Wexford doesn't have great memories of 1649. Still, they won't fear to speak of it, at some length, in the coming year. As England prepares to celebrate Oliver Cromwell's birth 400 years ago, his activities at the age of 50 on this island are another matter entirely.
October 11th, 1649, in Wexford was the occasion of one of the worst massacres in Irish history, or so traditional history books would have us believe.
Seamus Molloy, chairman of the Wexford Historical Society, agrees that in the minds of most Cromwell was "a bit like Hitler".
He landed in Ireland on August 15th, 1649. His mission was to secure the new commonwealth state he had just established in England from any royalist threat that might lurk in the provinces of Ireland.
Having captured Drogheda and killed almost every citizen there, he turned the attentions of his army, said by some to number up to 16,000, to the south of Ireland, and most particularly Wexford.
The usual squabbling, politicking and lack of communication between councillors, even in the 17th century, saw one party wishing to allow Cromwell's adversary, Ormond, into the town, while the other believed they had better yield to Cromwell.
The disagreement led to Cromwell believing the town had given itself up to his men, when in fact the townspeople had made no plans for his arrival.
When the Lord Protector's troops got into the town, they reacted to the townspeople's terror riotously. Up to 2,000 Wexford people are said to have been killed.
And so their descendants find themselves today with just 34 days left to the 350th anniversary of Cromwell's coming to town.
A ramble about Wexford on a November afternoon with Mr Molloy reveals that Cromwell fever has not gripped the town. Commemorative 350th anniversary plaques and wind-up Cromwell dolls do not fill the shops. Just how much interest there will be in the Cromwell anniversary is unclear.
"I would hope that there might be some rethink of the traditional attitudes," Mr Molloy says, as we walk towards the Bull Ring, allegedly the site of the worst massacre. "The people were terrified by the tales they heard of Drogheda," he says. "When Cromwell's men came into the town, it's fair to say they probably ran amok, and the people were trying to get away."
The area we're in is an open space at the end of the narrow, winding Main Street. "This, with the narrow streets around it, was a bottleneck, where hundreds would have been slaughtered by the army," says Mr Molloy.
The soldiers were, he adds, almost certainly not acting on orders from Cromwell; the appalling scene arising more from the confused and divided state of negotiations between Cromwell and the town's commander, David Synnott, on the one hand, and Synott's envoy, Capt James Stafford, on the other.
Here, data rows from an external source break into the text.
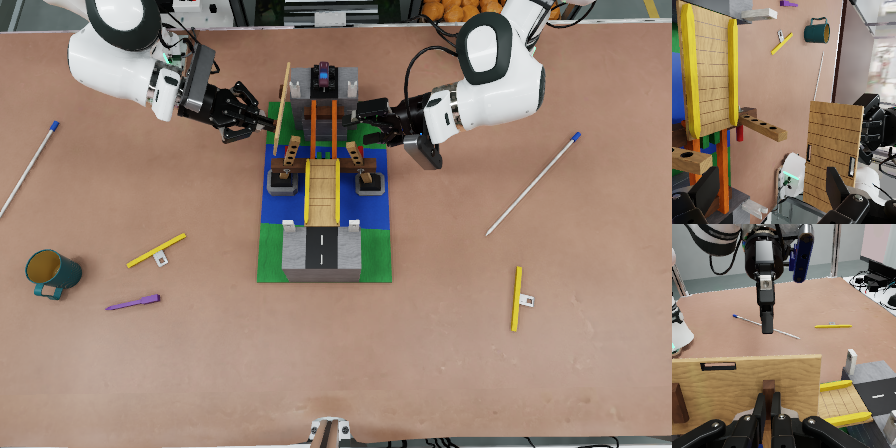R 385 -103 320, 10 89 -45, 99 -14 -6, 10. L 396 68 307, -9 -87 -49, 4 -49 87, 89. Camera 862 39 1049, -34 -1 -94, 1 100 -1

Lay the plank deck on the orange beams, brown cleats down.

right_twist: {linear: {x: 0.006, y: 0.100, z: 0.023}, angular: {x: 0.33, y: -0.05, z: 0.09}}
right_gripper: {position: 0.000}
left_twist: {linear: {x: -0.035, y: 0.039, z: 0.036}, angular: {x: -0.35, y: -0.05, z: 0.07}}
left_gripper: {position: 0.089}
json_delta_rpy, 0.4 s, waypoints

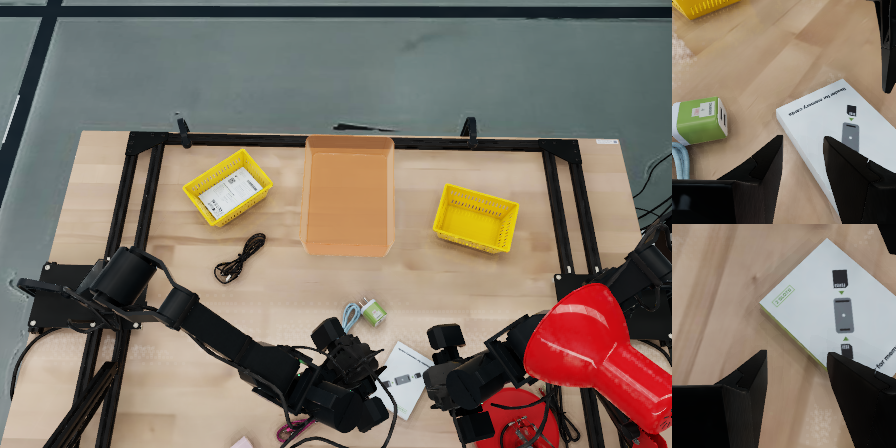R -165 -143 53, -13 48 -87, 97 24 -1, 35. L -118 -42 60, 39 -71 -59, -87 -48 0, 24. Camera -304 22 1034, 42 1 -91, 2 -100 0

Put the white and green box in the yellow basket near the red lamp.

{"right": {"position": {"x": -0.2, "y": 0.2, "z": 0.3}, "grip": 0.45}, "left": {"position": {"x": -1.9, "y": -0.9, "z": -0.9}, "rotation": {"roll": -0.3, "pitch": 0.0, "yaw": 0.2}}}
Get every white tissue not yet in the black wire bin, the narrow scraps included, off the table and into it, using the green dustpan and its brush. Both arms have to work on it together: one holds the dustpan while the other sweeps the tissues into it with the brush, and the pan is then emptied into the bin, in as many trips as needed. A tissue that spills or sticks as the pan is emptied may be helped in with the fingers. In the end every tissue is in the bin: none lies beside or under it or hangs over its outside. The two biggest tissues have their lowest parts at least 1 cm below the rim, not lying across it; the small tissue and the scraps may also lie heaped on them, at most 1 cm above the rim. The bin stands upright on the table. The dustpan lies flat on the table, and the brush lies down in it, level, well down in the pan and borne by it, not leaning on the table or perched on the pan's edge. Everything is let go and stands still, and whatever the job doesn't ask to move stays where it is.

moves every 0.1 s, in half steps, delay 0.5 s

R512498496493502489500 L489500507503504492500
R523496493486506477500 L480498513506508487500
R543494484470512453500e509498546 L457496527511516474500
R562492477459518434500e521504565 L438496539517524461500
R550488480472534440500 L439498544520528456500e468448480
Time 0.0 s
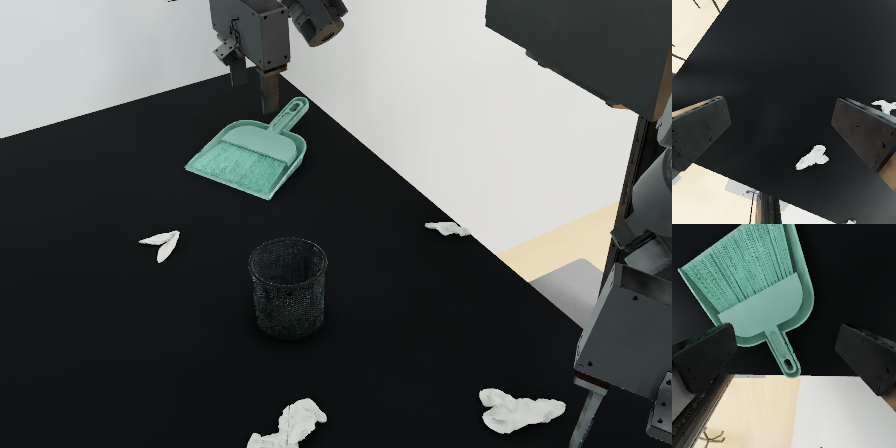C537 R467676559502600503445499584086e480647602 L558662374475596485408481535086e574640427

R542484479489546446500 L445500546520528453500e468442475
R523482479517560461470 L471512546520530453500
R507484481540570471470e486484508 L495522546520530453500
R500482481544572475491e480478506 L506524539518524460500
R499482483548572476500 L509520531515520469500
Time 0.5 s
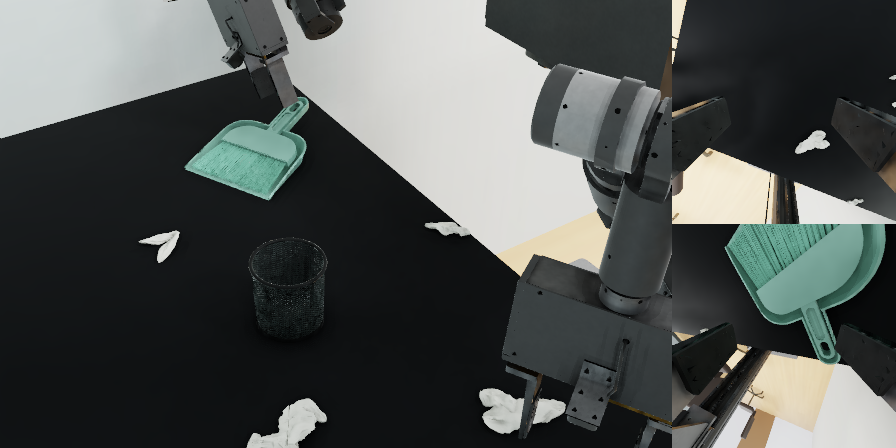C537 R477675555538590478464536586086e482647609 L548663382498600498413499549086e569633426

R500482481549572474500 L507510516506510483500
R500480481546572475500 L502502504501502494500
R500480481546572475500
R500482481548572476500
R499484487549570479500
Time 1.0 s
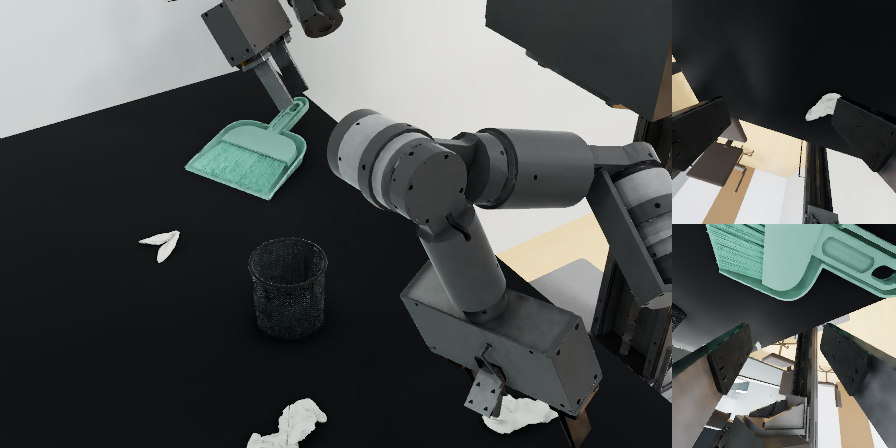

The slaughter, if it happened (it is still disputed by some), was perhaps not in the end Cromwell's doing after all.
So, in this peace-process-driven era of Irish history, should we be revising our traditional view of this hate-figure of Irish lore? Mr Molloy thinks we should.
"Cromwell might be one of Irish history's misunderstood figures. Some say there was no massacre. Hore, who wrote the definitive work on local history, The History Of Wexford, in the late 1800s, says that there is no documentary evidence of any massacre, or of anyone unarmed being killed. There is no doubt, though, that six Franciscan friars were."
The Friary is still in Wexford, although a member of the community, Maurice Dowling, felt it better not to talk about "something that happened a long time ago".
The issues of evidence and the use and abuse of history, as these relate to Cromwell's campaign in Wexford, will be among those explored at seminars planned for next October, says Mr Molloy.
These are still at the planning stage but will take place over a number of days in the town.
Tom Reilly, author of Cromwell - An Honourable Enemy, which is due for publication early next year, would certainly like to see the conventional view of Cromwell reappraised. His book aims to challenge the traditional view.
"Cromwell has to be seen in the context of a horrendously violent time. He was scrupulous in his application of the rules of warfare as they then were."
Across the water, John Goldsmith, curator of the Cromwell Museum in Cambridge and member of the Cromwell Quarter-centenery Committee 1599-1999 in Britain, says his colleagues have been careful to ensure that the event is seen as a commemoration of Cromwell's birth and not a celebration.
"We realise that he is a controversial figure in Ireland and amongst the Irish community here. There are a lot of things he did which were not heroic," he says, pointing out that Cromwell was as ruthlesss with the people of Leicester in 1645 when they rose against the commonwealth, as ever he was to be in Ireland. Cromwell, he adds, was using the tactics of terror to, in his 17th-century way, protect the common good of the wider community.
In England he is remembered as a people's champion. The birthday itself, April 25th, 1599, will be marked across the country with popular and academic events, while his home town of Huntingdon will be holding a 17th-century street market and a special party for anyone who shares their birthday with Cromwell.
"The difficulty in Ireland," says Mr Goldsmith, "is that his image has become so rooted in an anti-English interpretation of history. The important thing from modern history's point of view is Cromwell's international significance. It is very interesting to see how interpretations of the same man can change."